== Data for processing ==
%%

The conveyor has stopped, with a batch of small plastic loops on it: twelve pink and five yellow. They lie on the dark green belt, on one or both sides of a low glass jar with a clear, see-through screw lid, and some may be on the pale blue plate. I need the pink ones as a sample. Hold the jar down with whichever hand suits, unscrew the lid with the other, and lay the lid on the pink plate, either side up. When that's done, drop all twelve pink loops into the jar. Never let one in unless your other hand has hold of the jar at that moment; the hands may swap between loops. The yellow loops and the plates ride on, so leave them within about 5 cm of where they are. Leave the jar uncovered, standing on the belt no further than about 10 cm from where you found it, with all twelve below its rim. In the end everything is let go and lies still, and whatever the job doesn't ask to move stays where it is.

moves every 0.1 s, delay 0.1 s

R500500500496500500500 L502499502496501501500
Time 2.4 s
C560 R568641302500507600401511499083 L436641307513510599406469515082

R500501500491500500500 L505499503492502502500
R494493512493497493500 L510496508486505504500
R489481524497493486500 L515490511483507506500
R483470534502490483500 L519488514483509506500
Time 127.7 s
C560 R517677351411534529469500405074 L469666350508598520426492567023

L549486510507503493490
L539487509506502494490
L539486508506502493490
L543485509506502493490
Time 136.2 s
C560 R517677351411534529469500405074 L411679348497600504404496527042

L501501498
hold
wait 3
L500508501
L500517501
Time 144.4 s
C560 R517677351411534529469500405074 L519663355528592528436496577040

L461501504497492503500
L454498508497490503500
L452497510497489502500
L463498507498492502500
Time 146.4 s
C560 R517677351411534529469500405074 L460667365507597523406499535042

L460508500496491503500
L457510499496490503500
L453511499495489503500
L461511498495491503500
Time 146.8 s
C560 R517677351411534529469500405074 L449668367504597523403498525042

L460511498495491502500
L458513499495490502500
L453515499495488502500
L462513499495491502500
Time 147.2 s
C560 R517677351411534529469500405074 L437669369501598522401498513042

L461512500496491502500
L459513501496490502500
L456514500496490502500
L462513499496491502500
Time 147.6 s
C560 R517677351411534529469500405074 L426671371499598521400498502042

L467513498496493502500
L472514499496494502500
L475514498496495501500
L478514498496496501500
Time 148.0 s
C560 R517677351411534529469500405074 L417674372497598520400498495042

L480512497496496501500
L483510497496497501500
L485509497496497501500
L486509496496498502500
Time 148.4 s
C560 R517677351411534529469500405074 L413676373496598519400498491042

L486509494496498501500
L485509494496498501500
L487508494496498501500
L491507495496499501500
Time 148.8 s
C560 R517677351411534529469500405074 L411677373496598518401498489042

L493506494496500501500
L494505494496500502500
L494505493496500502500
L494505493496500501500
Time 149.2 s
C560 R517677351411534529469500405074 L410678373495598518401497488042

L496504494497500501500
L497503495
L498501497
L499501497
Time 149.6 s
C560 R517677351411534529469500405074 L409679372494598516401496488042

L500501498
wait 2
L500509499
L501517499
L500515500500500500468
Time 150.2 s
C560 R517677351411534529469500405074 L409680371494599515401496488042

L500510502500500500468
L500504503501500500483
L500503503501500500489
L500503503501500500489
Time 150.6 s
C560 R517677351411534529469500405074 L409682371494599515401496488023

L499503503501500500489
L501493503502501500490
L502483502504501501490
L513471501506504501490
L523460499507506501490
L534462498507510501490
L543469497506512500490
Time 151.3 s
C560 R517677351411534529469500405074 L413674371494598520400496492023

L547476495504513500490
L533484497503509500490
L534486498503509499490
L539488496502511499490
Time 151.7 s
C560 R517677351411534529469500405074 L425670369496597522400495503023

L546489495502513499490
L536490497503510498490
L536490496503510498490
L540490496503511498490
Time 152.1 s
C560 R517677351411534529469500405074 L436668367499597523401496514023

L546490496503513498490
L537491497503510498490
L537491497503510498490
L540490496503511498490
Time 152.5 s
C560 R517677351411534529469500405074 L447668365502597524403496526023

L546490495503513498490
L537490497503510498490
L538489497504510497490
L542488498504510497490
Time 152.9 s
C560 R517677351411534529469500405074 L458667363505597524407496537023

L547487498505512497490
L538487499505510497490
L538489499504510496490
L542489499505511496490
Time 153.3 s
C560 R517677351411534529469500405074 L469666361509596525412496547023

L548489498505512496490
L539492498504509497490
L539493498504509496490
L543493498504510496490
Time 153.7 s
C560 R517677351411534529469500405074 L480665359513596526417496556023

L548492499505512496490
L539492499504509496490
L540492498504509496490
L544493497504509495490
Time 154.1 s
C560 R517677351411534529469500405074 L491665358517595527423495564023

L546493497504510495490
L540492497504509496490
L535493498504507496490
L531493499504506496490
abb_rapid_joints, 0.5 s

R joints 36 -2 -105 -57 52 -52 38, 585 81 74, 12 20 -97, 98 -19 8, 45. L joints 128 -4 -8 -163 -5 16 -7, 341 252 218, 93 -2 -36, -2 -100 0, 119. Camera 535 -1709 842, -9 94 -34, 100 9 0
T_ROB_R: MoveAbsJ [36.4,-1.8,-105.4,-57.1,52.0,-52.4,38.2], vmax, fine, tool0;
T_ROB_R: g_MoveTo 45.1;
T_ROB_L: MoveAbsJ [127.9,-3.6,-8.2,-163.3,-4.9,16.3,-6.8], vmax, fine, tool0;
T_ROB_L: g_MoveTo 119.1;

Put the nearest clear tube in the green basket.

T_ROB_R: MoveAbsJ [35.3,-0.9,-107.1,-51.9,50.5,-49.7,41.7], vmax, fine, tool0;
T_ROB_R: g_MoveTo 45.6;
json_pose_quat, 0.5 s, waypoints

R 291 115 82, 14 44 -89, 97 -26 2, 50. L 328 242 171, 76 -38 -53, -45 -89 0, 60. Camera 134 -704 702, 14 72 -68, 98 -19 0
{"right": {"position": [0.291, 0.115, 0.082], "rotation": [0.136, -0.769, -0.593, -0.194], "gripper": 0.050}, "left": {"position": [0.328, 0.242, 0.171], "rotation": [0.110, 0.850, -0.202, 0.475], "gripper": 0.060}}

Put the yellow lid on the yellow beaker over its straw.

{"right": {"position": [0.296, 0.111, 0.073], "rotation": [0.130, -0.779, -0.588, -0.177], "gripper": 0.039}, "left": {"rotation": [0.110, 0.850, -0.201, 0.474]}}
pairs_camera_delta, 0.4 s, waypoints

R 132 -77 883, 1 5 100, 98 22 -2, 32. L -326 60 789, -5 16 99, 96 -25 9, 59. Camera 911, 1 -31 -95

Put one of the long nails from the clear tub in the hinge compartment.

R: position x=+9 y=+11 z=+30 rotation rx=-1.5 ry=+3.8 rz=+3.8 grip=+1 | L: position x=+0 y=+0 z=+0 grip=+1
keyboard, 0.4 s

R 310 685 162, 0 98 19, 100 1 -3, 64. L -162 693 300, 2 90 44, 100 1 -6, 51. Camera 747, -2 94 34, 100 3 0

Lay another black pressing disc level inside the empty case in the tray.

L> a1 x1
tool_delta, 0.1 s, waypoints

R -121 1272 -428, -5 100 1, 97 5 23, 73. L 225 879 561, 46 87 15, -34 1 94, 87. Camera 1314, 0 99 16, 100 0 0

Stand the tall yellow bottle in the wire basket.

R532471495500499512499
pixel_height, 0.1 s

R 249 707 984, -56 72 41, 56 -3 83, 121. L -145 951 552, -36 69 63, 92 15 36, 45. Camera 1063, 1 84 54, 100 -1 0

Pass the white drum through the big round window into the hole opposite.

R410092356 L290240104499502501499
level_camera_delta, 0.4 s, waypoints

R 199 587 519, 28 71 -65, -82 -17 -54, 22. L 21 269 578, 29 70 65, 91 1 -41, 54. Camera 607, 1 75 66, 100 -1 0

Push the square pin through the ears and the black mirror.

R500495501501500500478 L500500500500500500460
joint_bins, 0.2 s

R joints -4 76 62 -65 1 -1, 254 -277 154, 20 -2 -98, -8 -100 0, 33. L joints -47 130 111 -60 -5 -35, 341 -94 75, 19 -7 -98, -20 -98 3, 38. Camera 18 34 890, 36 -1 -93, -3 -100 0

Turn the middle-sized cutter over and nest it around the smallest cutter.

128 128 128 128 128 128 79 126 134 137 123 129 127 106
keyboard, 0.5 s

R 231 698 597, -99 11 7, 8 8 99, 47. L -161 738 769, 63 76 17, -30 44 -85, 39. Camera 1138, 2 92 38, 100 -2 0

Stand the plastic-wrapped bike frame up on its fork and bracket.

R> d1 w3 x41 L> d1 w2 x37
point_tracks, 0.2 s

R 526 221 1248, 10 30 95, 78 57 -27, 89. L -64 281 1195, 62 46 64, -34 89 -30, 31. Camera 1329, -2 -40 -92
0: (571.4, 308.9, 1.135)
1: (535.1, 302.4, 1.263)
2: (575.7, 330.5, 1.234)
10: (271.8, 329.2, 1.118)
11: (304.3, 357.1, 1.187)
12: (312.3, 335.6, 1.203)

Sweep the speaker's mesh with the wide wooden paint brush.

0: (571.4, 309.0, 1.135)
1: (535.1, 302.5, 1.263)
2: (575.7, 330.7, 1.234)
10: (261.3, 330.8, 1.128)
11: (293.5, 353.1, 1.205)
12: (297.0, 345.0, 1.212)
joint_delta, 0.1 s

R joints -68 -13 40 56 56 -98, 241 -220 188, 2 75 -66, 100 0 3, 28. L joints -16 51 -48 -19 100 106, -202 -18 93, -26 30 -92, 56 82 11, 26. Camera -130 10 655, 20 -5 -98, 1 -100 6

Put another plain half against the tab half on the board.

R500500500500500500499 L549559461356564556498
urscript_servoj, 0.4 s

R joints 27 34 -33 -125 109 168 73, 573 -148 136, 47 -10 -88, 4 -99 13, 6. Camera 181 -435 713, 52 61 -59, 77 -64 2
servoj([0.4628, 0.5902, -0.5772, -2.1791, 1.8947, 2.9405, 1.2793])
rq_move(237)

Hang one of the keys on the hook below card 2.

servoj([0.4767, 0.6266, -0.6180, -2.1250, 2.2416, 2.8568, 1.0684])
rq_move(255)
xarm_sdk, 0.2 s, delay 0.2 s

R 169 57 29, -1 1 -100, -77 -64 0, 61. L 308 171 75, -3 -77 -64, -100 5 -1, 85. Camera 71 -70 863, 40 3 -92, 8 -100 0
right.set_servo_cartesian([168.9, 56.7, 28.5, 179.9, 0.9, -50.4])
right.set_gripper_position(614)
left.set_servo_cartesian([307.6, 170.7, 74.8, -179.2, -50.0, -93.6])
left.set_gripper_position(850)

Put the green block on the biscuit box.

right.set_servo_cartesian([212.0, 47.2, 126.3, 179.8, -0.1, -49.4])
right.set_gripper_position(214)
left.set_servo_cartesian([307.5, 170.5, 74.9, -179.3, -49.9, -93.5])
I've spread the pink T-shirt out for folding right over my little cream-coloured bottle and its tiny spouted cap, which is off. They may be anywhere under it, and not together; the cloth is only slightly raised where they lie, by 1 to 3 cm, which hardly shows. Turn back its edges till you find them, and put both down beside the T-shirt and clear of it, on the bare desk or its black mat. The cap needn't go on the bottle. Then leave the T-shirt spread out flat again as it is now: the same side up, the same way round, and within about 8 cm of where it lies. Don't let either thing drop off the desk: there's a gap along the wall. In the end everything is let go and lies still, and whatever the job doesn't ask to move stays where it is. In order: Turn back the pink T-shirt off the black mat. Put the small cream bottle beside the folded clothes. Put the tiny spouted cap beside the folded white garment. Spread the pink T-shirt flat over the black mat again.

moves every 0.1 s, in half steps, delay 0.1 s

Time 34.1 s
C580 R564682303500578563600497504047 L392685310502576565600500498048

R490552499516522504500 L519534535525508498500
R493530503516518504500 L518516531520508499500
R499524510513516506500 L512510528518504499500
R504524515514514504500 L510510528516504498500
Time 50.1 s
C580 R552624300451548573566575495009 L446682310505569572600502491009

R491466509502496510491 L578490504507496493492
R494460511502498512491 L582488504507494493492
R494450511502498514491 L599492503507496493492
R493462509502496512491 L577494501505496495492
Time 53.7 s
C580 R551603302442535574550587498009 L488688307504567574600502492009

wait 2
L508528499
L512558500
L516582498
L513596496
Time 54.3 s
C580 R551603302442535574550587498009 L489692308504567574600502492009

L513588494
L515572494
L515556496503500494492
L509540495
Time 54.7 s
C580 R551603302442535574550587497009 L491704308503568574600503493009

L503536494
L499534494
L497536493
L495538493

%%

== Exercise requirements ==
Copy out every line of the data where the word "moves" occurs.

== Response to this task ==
moves every 0.1 s, delay 0.1 s
moves every 0.1 s, in half steps, delay 0.1 s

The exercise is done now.